The 2016 USC Casden Multifamily Forecast predicts that, for at least the next two years, vacancy rates will "continue their gradual decline" and rents will continue their upward trudge. More specifically, the forecast predicts that in LA County, the average rent will rise—actually, they say "soar"— from its 2015 average of $1,307 up to a countywide average of $1,416. The vacancy rate will stay about the same, at 4.1 percent—just under its 2015 rate of 4.2 percent, says a press release.
But Los Angeles is building. Why aren't things getting better? Even though apartment construction is back to "pre-recession" levels, the forecast says, the state's growing economy and population are jacking up demand quicker than apartments can be built; besides which, most of what's being built is expensive luxury housing.
In LA County, construction permits rose 18 percent from 2014 levels—"well above" the pre-recession totals for apartment building permits. But that's just not cutting it. "For renters, new construction has simply kept a bad situation from getting drastically worse," says Raphael Bostic, interim director of the USC Lusk Center for Real Estate in the release.

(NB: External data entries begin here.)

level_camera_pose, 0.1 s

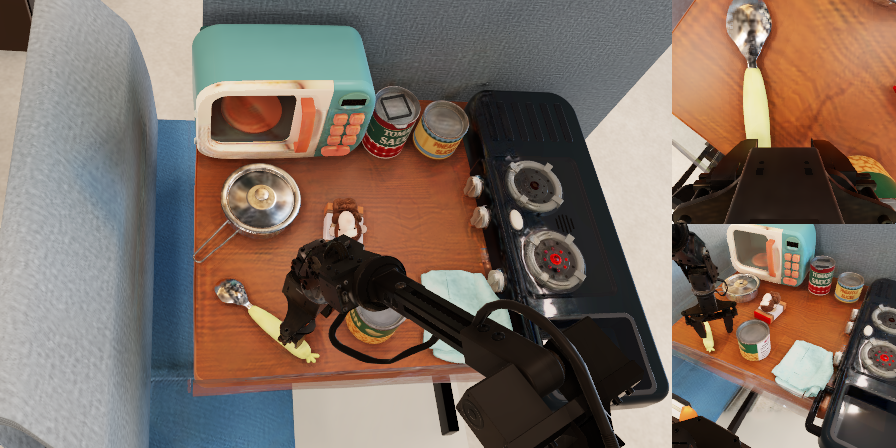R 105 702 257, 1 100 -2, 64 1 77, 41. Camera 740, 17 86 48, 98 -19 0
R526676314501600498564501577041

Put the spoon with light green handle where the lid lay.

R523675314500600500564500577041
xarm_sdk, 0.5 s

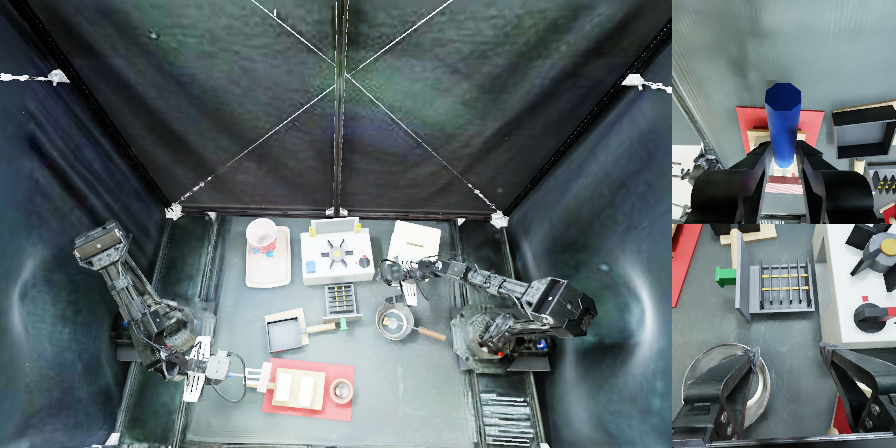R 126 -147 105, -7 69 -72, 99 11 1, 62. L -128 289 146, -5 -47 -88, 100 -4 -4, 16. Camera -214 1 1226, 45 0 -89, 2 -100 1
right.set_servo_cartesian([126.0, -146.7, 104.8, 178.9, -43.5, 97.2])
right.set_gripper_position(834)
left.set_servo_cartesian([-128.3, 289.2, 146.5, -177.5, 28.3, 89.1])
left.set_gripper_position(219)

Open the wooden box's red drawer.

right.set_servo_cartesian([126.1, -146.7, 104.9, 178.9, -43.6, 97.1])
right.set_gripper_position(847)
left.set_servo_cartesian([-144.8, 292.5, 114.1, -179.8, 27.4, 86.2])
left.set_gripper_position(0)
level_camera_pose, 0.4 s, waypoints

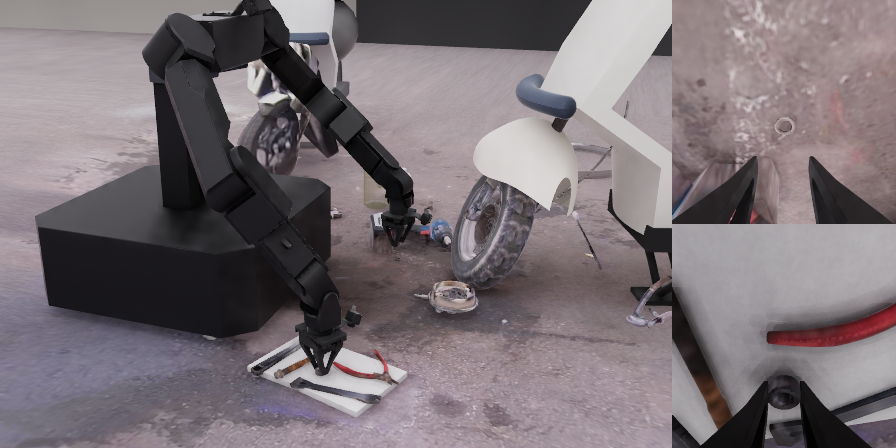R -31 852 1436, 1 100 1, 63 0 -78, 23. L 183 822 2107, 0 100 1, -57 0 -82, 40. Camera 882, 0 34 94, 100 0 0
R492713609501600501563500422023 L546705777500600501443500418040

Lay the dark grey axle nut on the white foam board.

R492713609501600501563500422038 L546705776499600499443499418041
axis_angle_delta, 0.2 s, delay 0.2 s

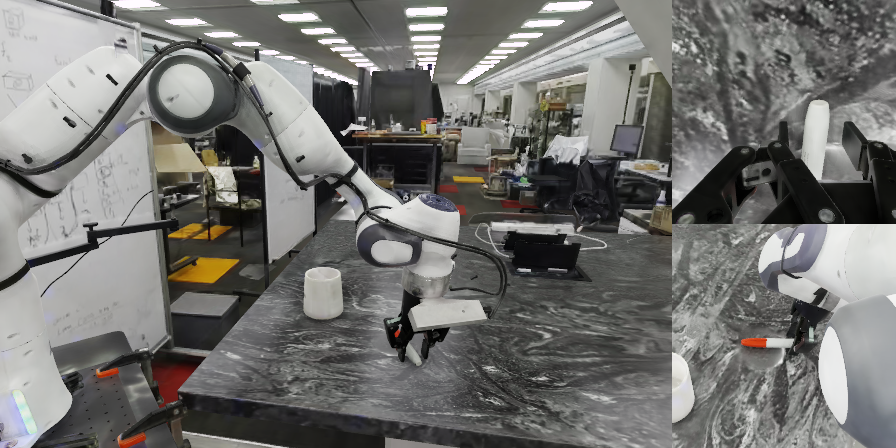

In addition to demand outpacing construction, the forecast notes that many of the apartments that are being built are on the fancier, more expensive end of the spectrum, and their creation "does little to control rent." The LA Times says that a study last year from the California Housing Partnership Corp. found that LA County would have to add more than 500,000 more units of below-market rentals in order to avoid overcrowding and a continuation of the cycle of rent burdening for low-income residents. High-end units are doing little to help those renters.
A shred of hope might come if those top tier renters decide to buy. "High-end renters are the first to become homebuyers. As the demand for high-end dwellings slows, savvy developers will seek more projects built for people of more modest means," Bostic says. Great, so just wait until luxury unit sales slow down, then wait until people figure it out, and then wait until less expensive units get approved and built. Not a huge comfort for people who are already paying half their rent toward an apartment they share with two other people.